Sitting behind them in his evening chair, Peter grinned proudly at Wendy and applauded, impressed by her choice and the relish with which she had told it. Next to stories featuring him and Hook, gory fairy tales were his favorite. He had requested "Jack the Giant Killer" several times already, and had gone around shouting "Fee fie foe fum!" until Wendy felt like screaming, much as she adored his company.

"SILENCE!" Peter yelled when the noise level became too loud for even his ears to bear.

The boys had behaved well during the story but were rambunctious now as they compared favorite parts. Nibs loved the ending, while John favored the severed horse's head nailed to the shadowy underpass wall.

"LESS NOISE!" Peter roared. His tribe obeyed this time, whereupon he began the final stage of their nighttime family ritual.

"Boys, thank your Mother for giving you such a fine, bloody story."

"Thank you, Mother!" they chorused.

"Thank you for the story, Mother," Curly piped in quietly. "It was most tasty."

Wendy beamed at them. "My pleasure, boys. You were not quite as wretched tonight as you usually are, and thus may be spared spankings tomorrow."

They all cheered again, relieved, though they knew their indulgent new Mother never had and probably never would lay a finger on them in anger, except in play.

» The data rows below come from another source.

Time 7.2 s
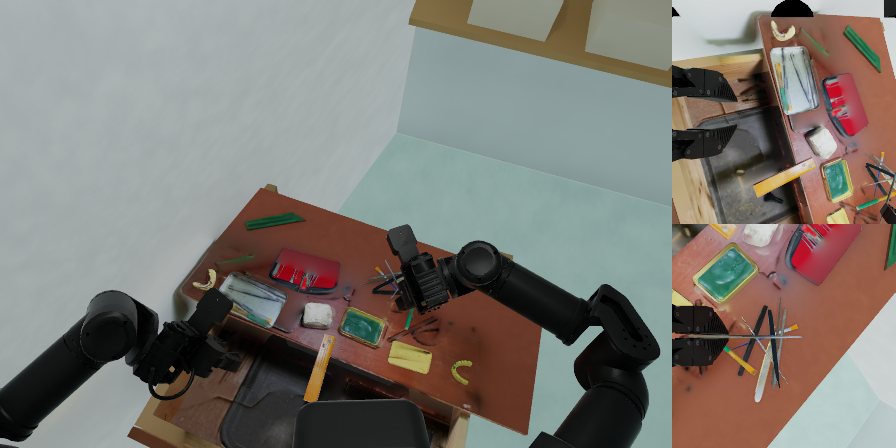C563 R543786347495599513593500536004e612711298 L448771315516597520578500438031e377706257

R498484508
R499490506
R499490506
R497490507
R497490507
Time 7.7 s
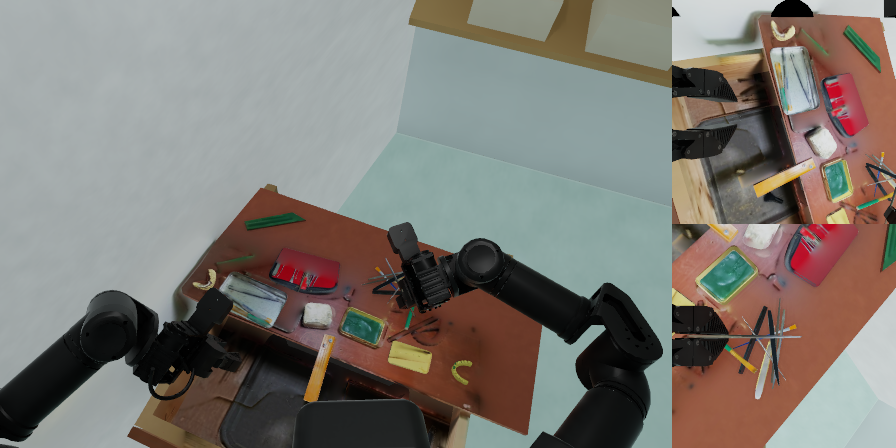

"Bid Wendy good night, Tink," Peter said to the mischievous sprite, who had been perched on the arm of his chair and was now buzzing in front of him, tickling his chin. She had not missed a Story Time since she had been un-banished.

Her nightly attendance did not stem from any liking she felt to the pretty new interloper - far from it - but rather because she couldn't bear to be excluded from any event that Peter and the boys enjoyed so much.

"Good night, Tinker Bell," Wendy said, smiling politely.

Tink, in a genial mood this evening, grinned, put her hands on her hips and kicked a tiny bare foot up into the air, sending forth a shimmering shower of fairy dust that made Wendy sneeze.

The boys laughed as Tink trilled a "farewell" to them and flitted off to her own quarters.

"Quiet!" Peter shouted. "I shall tuck Mother in. Wish her a good night, boys."

"GOODNIGHT, MOTHER!" they yelled as one, in a voice Wendy was always sure would lead Captain Hook straight to them.

"Good night, boys," Wendy said, and as they passed her storytelling throne in a line, addressed them each by name in a ritual they loved, since it made them feel singled out and important.

"Sweet dreams, Nibs. I shall miss you until the morning, Tootles…do not kick your brothers tonight, twins."

"Goodnight, Wendy." John tipped an imaginary hat to her and scuffed off to his soft pallet, yawning and rubbing at the sleeves of his nightshirt.

"Goodnight, Wendy." Not too big yet for evening cuddles – especially since she was the only source of them - Michael came forward and squeezed her around the waist. Wendy smiled and hugged him warmly, rubbing his back and smoothing his hair, out of which she had brushed brambles and sticky pine needles that very afternoon.

The boys took a while to calm down, each calling "good night" to every single one of their brothers. This always took some time, but Peter and Wendy allowed them to do it since they never failed to fall asleep soon after. Though they would never admit it, their small bodies were exhausted from long days of fighting, gathering food, gorging on said cuisine, hearing exciting tales and chasing animals as well as each other.

He tipped her curtain back and gallantly bowed her into her chamber.

"It is your turn for bed, Mother."

Wendy smiled, eager to begin their ritual.